Appendix 3: Letter from Jim Knight MP, Minister of State for Schools and Learners, Department for Children, Schools and Families, dated 5 June 2008

Nineteenth Report of Session 2007-08: Education and Skills Bill

On 13 May 2008 the Joint Committee on Human Rights (JCHR) published its 19th Report of the 2007-08 Session concerning the human rights implications of the Education and Skills Bill currently before Parliament. As the lead Minister for the Bill I am responding to conclusions and recommendations of the Committee and, in doing so, I use the numbering adopted on pages and 18 and 19 of the report:

1) We welcome the Government's recognition of the "increasing autonomy" of young people approaching adulthood and the positive duties incumbent on the state to respect and facilitate the enjoyment of their rights, independent of their parents or carers. However, we suggest that it is, at the very least, confusing why, given this recognition, the Government has chosen to coerce young people into education and training through the use of criminal sanctions, in a way which it could not possibly do in relation to those over the age of 18. We also regret the Government's failure to give any real consideration to the human rights implications of the proposed duty in the Explanatory Notes. This hinders effective parliamentary scrutiny of the clause's compatibility with human rights. (Paragraph 1.9)

Article 12, UNCRC states that "State Parties shall assure to the child who is capable of forming his or her own views the right to express those views freely in all matters affecting the child, the views of the child being given due weight in accordance with the age and maturity of the child."

The UNCR suggests that the state must give a child the right to express his or her own views according to age and maturity.

It is between the ages of 16 and 18 that a young person moves from becoming a child to becoming an adult. It is in recognition of this that the law gives 17 and 18 year olds specific rights — the right to drive at 17, the right to purchase alcohol and cigarettes at 18.

The Bill recognises this transition in young people's maturity and recognises their right to express choice. Unlike those of compulsory school age, the Bill places the responsibility to participate in education on young people, rather than on their parents. Young people are also able to choose how they participate from a wide range of options — from full time education at school or college, to employment with part time training. The flip-side of this increased right to autonomy and decision-making power is the responsibility to participate.

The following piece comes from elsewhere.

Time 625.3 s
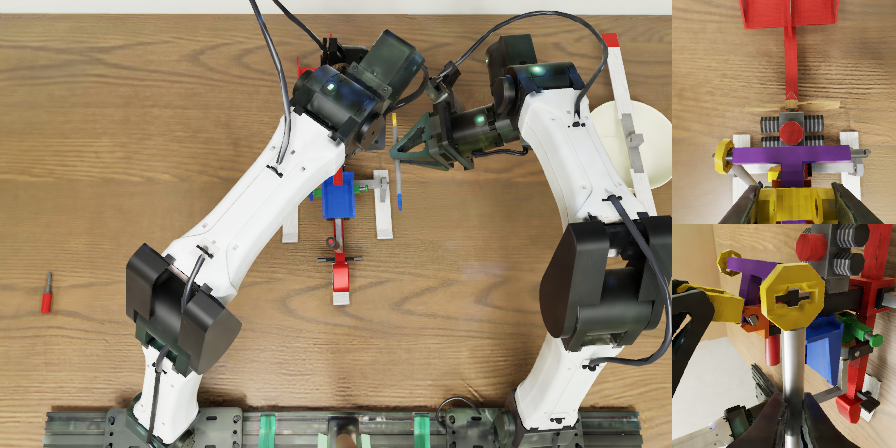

The only choices that would not be available to young people are doing nothing or going into a job without training, as we know that these lead to worse outcomes for young people.

I would like to draw to the Joint Committee's attention that particular effort went into making the consultation on the Green Paper proposals more accessible to young people. This included the publication of Reach, a consultation magazine, aimed at young people which was in high demand and through which we gathered the views of 1,708 young people. We also consulted young people through focus groups; we contacted children in year 5 through a number of schools and consulted young people who have barriers to participation, or who are not in education, employment or training through the third sector organisations Fairbridge and Foyer.

2) The duty to participate in education or training raises issues under Article 8 ECHR (the right to respect for private life, which can include aspects of an individual's working life and employment). Such rights may only be interfered with when it is necessary and proportionate to do so, in pursuit of a legitimate aim. Whilst we do not deny the potential benefits to some young people and the economy of their continuing in education and training, in our view, relying on criminal coercion for its enforcement is potentially disproportionate. (Paragraph 1.15)

We think it is unclear whether compelling a young person to participate does in fact engage Article 8.

Article 8 does not confer a generalised right to self determination or personal autonomy — it is concerned with the notion of 'respect' and it is therefore not the case that any interference with or intrusion into an individual's personal life constitutes a lack of respect by the state for that personal life. The Strasbourg court has recognised that certain protected interests, fall within the concept of private life in Article 8, and the duty to participate does not fall within any of these.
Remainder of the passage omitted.